We present a detailed 1.2 mm continuum and CS spectral line study of a large sample of 69 massive star forming regions in very early stages of evolution, most of them prior to building up an ultracompact HII region. The continuum data show a zoo of different morphologies and give detailed information on the spatial distributions, the masses, column densities and average densities of the whole sample. Fitting the radial intensity profiles shows that three parameters are needed to describe the spatial distribution of the sources: constant emission from the center out to a few arcsec radius followed by a first power law intensity distribution which steepens further outside into a second power law distribution.

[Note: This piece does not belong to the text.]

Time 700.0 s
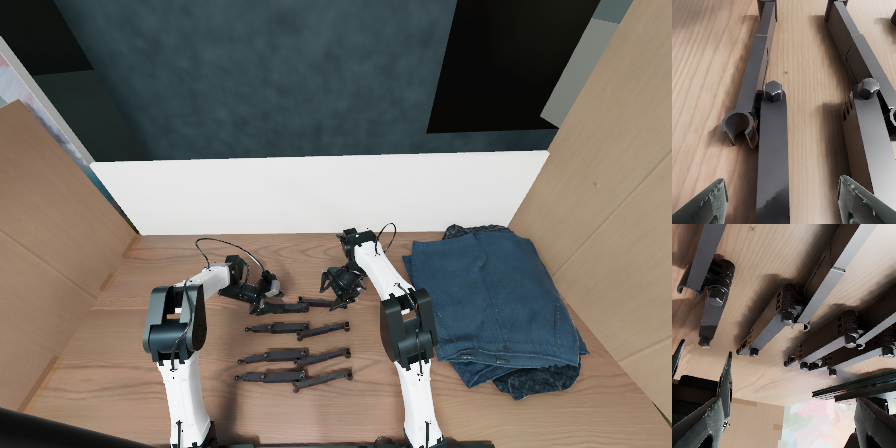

The mean inner power law intensity index mi (I~r^(-mi)) is 1.2 corresponding to density indices p (n~r^(-p)) of 1.6. In total the density distribution of our massive star formations sites seem to be not too different from their low-mass counterparts, but we show that setting tight constrains on the density indices is very difficult and subject to many possible errors. The local densities we derive from CS calculations are higher (up to one order of magnitude) than the mean densities we find via the mm-continuum. Such inhomogeneous density distribution reflects most likely the ubiquitous phenomenon of clumping and fragmentation in molecular clouds. Linewidth-mass relations show a departure from virial equilibrium in the stages of strongly collapsing cores.

15 pages, 13 jpeg-figures. Astrophysical Journal, in press